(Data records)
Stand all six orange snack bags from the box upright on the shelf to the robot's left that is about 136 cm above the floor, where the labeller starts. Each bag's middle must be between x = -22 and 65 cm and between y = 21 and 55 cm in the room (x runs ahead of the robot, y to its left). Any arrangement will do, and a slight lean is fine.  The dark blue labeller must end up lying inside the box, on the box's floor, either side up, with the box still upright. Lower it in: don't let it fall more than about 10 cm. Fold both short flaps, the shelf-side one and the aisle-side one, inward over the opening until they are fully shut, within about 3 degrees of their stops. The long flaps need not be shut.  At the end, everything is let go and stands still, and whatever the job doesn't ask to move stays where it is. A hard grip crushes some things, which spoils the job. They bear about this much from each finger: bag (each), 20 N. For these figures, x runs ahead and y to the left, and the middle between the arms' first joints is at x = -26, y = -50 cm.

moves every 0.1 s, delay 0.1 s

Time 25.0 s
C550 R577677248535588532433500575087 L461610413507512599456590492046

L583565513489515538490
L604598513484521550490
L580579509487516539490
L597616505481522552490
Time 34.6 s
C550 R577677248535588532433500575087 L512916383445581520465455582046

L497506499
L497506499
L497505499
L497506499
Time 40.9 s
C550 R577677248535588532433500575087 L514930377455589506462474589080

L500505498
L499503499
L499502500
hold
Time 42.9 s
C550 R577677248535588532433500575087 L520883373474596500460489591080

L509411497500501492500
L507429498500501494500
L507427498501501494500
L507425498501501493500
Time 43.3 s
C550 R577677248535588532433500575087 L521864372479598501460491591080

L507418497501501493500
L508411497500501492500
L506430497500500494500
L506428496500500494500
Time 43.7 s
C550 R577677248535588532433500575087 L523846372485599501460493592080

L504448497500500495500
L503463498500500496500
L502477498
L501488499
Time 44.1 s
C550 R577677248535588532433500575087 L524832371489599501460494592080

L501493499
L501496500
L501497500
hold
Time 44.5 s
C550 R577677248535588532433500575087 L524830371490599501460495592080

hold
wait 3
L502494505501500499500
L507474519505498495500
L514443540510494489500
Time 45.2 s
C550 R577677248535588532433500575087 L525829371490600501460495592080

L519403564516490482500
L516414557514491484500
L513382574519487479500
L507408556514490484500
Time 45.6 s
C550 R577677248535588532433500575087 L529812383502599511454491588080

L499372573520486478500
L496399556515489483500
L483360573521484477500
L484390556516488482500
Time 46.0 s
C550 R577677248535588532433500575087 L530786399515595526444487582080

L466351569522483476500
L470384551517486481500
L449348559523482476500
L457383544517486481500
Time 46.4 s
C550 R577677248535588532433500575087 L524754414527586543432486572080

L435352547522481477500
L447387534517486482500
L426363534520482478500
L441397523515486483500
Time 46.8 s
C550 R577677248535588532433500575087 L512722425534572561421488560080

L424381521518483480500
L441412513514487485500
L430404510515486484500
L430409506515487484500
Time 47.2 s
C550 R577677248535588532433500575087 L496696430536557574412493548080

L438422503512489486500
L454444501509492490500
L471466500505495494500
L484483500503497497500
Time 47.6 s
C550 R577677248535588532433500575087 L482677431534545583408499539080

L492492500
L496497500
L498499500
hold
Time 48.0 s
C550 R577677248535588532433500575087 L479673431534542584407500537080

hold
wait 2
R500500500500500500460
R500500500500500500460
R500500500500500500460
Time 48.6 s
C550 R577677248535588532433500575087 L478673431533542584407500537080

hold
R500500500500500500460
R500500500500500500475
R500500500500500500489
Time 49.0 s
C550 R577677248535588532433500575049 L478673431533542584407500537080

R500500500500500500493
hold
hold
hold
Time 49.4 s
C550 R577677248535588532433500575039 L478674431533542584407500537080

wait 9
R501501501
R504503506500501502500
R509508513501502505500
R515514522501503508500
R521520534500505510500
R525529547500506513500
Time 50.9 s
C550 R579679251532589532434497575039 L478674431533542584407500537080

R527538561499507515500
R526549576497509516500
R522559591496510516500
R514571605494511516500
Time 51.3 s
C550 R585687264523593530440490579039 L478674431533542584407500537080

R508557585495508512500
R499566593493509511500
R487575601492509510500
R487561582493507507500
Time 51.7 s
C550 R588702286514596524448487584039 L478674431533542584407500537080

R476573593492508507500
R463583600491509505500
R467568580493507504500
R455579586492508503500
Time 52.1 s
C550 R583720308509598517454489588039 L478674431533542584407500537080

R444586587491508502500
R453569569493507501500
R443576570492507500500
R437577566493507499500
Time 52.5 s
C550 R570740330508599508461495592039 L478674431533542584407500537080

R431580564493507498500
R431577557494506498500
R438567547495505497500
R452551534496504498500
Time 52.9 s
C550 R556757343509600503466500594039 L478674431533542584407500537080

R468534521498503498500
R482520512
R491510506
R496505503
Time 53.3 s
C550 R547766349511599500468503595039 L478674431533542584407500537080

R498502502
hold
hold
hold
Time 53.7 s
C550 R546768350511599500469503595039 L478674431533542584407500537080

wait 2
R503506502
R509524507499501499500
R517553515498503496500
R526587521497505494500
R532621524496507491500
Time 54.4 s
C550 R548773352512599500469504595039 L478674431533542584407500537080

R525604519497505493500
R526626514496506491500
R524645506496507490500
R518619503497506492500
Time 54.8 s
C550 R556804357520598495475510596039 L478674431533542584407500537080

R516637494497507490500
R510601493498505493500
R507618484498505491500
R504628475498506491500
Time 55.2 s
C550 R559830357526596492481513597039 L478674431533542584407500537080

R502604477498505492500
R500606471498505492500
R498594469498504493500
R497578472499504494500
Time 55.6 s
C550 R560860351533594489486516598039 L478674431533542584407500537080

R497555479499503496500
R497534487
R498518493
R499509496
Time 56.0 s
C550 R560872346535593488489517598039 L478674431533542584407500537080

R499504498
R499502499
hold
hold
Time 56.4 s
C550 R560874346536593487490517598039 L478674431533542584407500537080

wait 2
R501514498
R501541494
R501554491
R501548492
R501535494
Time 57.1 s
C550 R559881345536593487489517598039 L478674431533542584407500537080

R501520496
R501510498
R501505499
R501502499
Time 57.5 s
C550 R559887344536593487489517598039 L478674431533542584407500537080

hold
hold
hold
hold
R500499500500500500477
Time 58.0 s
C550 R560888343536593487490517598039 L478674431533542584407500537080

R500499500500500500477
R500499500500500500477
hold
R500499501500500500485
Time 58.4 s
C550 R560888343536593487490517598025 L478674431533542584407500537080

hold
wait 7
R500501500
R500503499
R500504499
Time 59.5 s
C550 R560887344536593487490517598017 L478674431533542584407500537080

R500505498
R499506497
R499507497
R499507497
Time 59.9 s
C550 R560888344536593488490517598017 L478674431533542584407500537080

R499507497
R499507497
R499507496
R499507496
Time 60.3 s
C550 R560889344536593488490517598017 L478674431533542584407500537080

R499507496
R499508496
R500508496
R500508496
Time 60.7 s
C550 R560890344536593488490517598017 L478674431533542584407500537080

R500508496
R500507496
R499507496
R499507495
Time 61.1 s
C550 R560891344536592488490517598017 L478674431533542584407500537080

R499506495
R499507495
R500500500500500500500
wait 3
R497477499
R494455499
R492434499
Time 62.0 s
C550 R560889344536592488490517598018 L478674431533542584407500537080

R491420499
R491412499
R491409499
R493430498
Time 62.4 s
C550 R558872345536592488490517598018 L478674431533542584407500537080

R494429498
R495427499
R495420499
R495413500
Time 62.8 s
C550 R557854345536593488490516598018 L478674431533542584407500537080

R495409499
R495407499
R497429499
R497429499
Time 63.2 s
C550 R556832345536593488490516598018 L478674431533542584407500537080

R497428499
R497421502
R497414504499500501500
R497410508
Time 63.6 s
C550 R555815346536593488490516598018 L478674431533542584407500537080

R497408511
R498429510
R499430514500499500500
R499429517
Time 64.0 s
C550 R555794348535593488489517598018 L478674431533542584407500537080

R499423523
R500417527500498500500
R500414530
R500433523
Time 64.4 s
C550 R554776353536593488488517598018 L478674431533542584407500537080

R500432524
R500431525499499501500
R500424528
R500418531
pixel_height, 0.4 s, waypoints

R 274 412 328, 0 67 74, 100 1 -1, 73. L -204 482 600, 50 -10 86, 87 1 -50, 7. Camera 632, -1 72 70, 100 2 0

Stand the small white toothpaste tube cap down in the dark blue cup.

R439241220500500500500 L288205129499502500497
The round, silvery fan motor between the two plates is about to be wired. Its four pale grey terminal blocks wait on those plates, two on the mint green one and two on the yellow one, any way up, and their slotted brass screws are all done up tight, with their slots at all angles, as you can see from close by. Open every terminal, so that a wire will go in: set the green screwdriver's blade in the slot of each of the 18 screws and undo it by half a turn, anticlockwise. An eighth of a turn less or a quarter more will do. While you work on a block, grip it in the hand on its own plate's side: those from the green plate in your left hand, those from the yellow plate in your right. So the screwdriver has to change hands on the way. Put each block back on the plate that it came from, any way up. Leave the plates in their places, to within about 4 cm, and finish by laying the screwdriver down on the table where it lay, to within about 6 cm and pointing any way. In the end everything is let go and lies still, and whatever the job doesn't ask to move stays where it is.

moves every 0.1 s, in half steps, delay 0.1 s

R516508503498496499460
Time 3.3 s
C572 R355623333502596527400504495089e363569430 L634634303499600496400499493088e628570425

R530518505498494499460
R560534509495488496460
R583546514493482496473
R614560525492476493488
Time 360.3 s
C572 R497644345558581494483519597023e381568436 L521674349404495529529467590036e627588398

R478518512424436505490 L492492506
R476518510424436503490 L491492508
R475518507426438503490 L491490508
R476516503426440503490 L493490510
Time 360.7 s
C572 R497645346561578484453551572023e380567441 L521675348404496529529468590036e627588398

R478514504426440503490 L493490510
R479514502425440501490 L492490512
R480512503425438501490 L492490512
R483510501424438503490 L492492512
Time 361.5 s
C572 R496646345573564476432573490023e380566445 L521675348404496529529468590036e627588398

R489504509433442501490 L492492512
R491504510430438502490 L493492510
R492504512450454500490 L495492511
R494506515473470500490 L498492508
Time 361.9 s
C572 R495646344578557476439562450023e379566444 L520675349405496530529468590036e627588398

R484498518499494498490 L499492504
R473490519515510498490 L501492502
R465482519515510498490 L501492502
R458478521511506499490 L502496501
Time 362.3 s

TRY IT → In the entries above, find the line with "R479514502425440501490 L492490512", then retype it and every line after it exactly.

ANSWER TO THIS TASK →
R479514502425440501490 L492490512
R480512503425438501490 L492490512
R483510501424438503490 L492492512
Time 361.5 s
C572 R496646345573564476432573490023e380566445 L521675348404496529529468590036e627588398

R489504509433442501490 L492492512
R491504510430438502490 L493492510
R492504512450454500490 L495492511
R494506515473470500490 L498492508
Time 361.9 s
C572 R495646344578557476439562450023e379566444 L520675349405496530529468590036e627588398

R484498518499494498490 L499492504
R473490519515510498490 L501492502
R465482519515510498490 L501492502
R458478521511506499490 L502496501
Time 362.3 s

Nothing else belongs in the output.